19. The apparatus according to claim 14, further comprising a prompt processing unit configured to:
prompt, when determining that the abnormal shopping behavior of the user is a missed scanning behavior, the user to take out the commodity having not been scanned from the shopping cart, scan the commodity again and then put in the commodity;
prompt, when determining that the abnormal shopping behavior of the user is a wrong scanning behavior, the user to take out the wrongly put in commodity from the shopping cart, delete a commodity item corresponding to the wrongly put in commodity from an interaction screen, scan the commodity again and then put in the commodity;
forbid, when determining that the abnormal shopping behavior of the user is an over-picking behavior, the user to delete the corresponding commodity item;
prompt, when determining that the abnormal shopping behavior of the user is a shielding behavior, the user not to shield, and allow the user to continue to shop after being recovered; and
prompt, when determining that the abnormal shopping behavior of the user is a shopping behavior with an abnormal action on the commodity, an abnormal action on the commodity by the user.

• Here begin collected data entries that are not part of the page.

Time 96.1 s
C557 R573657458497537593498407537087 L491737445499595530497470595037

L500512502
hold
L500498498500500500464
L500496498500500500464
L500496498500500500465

20. An intelligent shopping cart, comprising:
a code scanner configured to acquire code scanning data of a commodity during a shopping behavior of a user;
a basket area collection device configured to collect video-frame image data of a basket area; and
an abnormal shopping behavior detection apparatus for the intelligent shopping cart,
wherein the abnormal shopping behavior detection apparatus for the intelligent shopping cart comprises:
an acquisition unit configured to acquire code scanning data of commodities and video-frame image data of a basket area during a shopping behavior of a user;
a segmentation processing unit configured to segment the commodities in an image of each frame in the video-frame image data of the basket area, to obtain image data of each target commodity in the basket area in the image of each frame;
a trajectory tracking unit configured to track a trajectory of each target commodity according to the image data of each target commodity in the basket area among images of a plurality of frames, to obtain trajectory tracking data of each target commodity;
a trajectory processing unit configured to determine a motion direction and a motion distance of the tracked trajectory of each target commodity according to the trajectory tracking data of each target commodity;
a state determination unit configured to determine an indicative state of whether each target commodity is put in or taken out of the shopping cart, according to the motion direction and the motion distance of the tracked trajectory of each target commodity and a preset commodity motion distance threshold; and
a detection unit configured to detect an abnormal shopping behavior of the user, according to the code scanning data, the trajectory tracking data of each target commodity in the basket area, and the indicative state of whether each target commodity is put in or taken out of the shopping cart.